This process is responsible for responding to all requests for resources that are made by the Pixel Machine. It polls a user-defined set of nodes (pipe *or* pixel) for messages. When a message is received, the active server initiates a host function that supplies needed resources to the requesting node. We have found this to be a very powerful paradigm for host/Pixel Machine interaction. The host needs the Pixel Machine for certain demanding geometry and image computing, and the Pixel Machine needs the host for contiguous large blocks of memory and for access to a file system (among a number of other potential needs). In this mode the Pixel Machine acts as master and the host computer as slave.

| Physical |               |                           | Virtual |                |                                                                 | V/P    |
|----------|---------------|---------------------------|---------|----------------|-----------------------------------------------------------------|--------|
| nodes    | $m \times n$  | pixels/node               | nodes   | $m' \times n'$ | pixels/node                                                     | Ratio  |
| 16       | 4 × 4         | 256 × 256*                | 64      | $8 \times 8$   | 128 × 128                                                       | 4      |
| 20       | $5 \times 4$  | $256 \times 256^{**}$     | 80      | 10 × 8         | 128 × 128                                                       | 4      |
| 32       | $8 \times 4$  | 128 × 256*                | 64      | $8 \times 8$   | 128 × 128                                                       | 2      |
| 40       | $10 \times 4$ | 128 × 256**               | 80      | 10 × 8         | 128 × 128                                                       | 2      |
| 64       | 8 × 8         | 128 × 128*<br>160 × 128** | 64      | 8 × 8          | $\begin{array}{c} 128 \times 128 \\ 160 \times 128 \end{array}$ | 1<br>1 |

 Table 1 Physical and virtual pixel-node configurations.

The host process has complete control over all nodes. It can access all memory in each node including program memory and frame-buffer memory in pixel nodes. Such accesses take place, via DMA, even when the nodes are running.

The host software is also responsible for halting, initializing and starting each node as well as for downloading programs into them. It also configures the video processor and accesses the video lookup tables.

### **3.2 Pixel-Machine Software**

Software that runs on the Pixel Machine is quite distinct from software that runs on von Neumann machines. The important distinction from the single-processor approach is that software is mapped to different architectural components, each of which has a different *character* and number of nodes. The pipeline (where each pipe node typically contains a distinct program) executes sequential algorithms and the pixel-node array (where each pixel node typically contains the same program\*) executes parallel algorithms. In some cases, our algorithm is entirely sequential; such an algorithm would run only in the pipe nodes.
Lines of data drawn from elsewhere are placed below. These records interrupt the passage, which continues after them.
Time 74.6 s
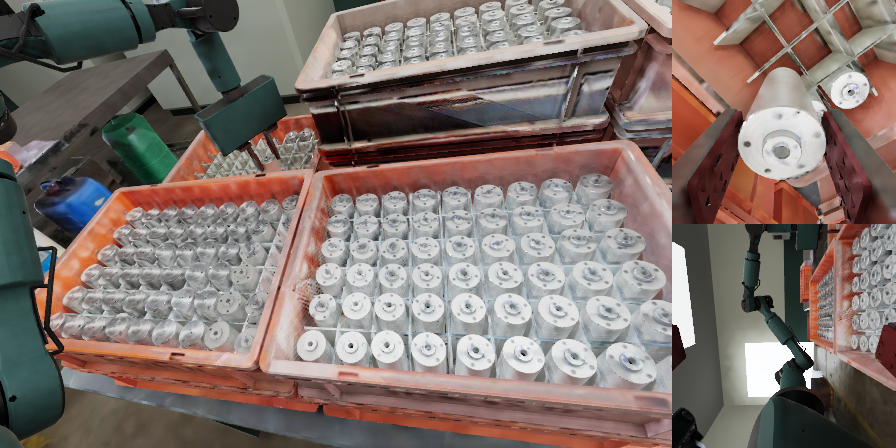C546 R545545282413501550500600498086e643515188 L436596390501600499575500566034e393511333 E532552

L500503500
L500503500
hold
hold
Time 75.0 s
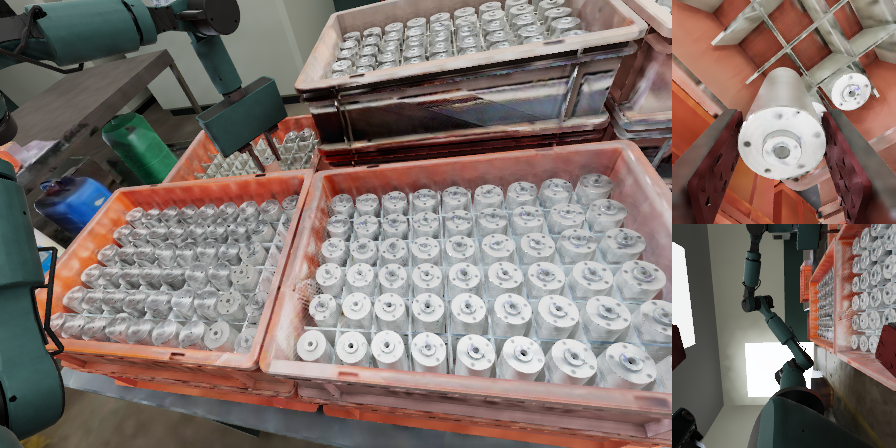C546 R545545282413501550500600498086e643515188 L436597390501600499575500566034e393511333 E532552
Analogously, we have algorithms that are entirely parallel in nature; such an application might not utilize the pipeline at all. We have found that most applications have components that map onto both the pipeline and pixel-node array.

### 3.3 Pipe-Node Software

Pipe nodes are employed for operations that are intrinsically sequential in nature. Such operations are those that constrain the efficiency of a parallel algorithm. The use of a pipeline is an attempt to remove as much sequential style processing from the parallel pixel-node array as possible.

Pipe-node software requires algorithm partitioning. Each pipe node acts as a distinct computational element in a pipeline. A separate program runs in each node and messages - commands and data - are passed down a pipeline. The last node in a pipeline has the ability to broadcast messages to all the nodes in a pixel-node array or to return them back to the host.

The FRAMES system [15] contains methods for experimenting with pipeline partitioning and how to achieve maximum flexibility in such a scheme. The same philosophy is employed here. Our experience shows that special care must be taken to ensure that software in the pipeline does not become I/O bound.

Pipe-node software can be written to allow the same program to reside in several consecutive nodes and to operate on alternating input messages (e.g., each instance of an n-node transformation program transforms only every n-th polygon). This allows the same software to run efficiently in longer pipelines and to eliminate or reduce bottlenecks by repeating the slowest program in more than one node.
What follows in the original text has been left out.